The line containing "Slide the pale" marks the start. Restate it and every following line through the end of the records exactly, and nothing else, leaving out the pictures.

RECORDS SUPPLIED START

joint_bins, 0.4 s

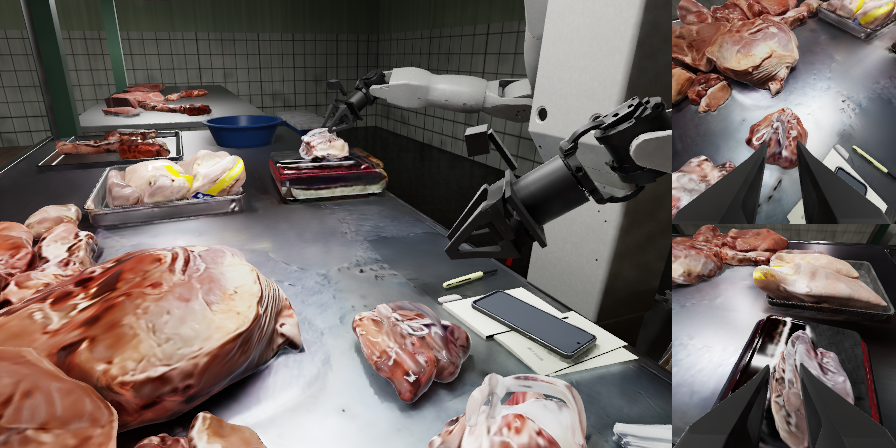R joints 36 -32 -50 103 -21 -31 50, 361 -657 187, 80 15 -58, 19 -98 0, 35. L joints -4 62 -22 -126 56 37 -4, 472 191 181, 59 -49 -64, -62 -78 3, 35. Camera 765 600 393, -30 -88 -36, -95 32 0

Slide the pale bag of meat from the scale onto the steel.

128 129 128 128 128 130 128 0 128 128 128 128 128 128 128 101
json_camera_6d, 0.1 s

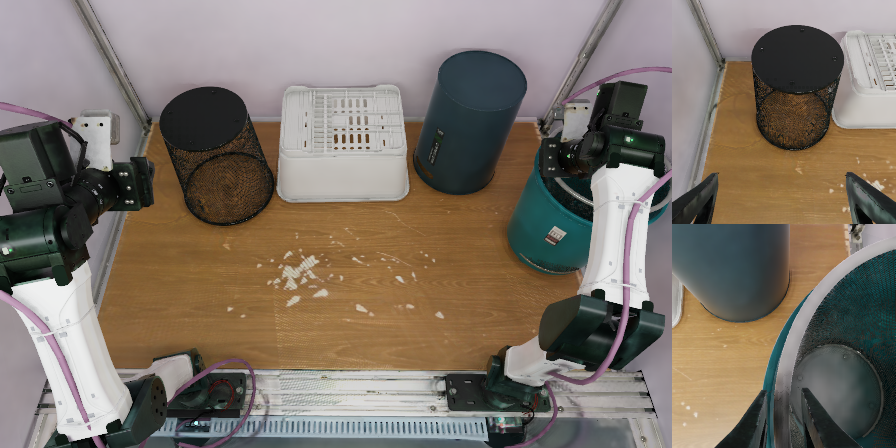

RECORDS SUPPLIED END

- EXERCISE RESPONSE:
Slide the pale bag of meat from the scale onto the steel.

128 129 128 128 128 130 128 0 128 128 128 128 128 128 128 101
json_camera_6d, 0.1 s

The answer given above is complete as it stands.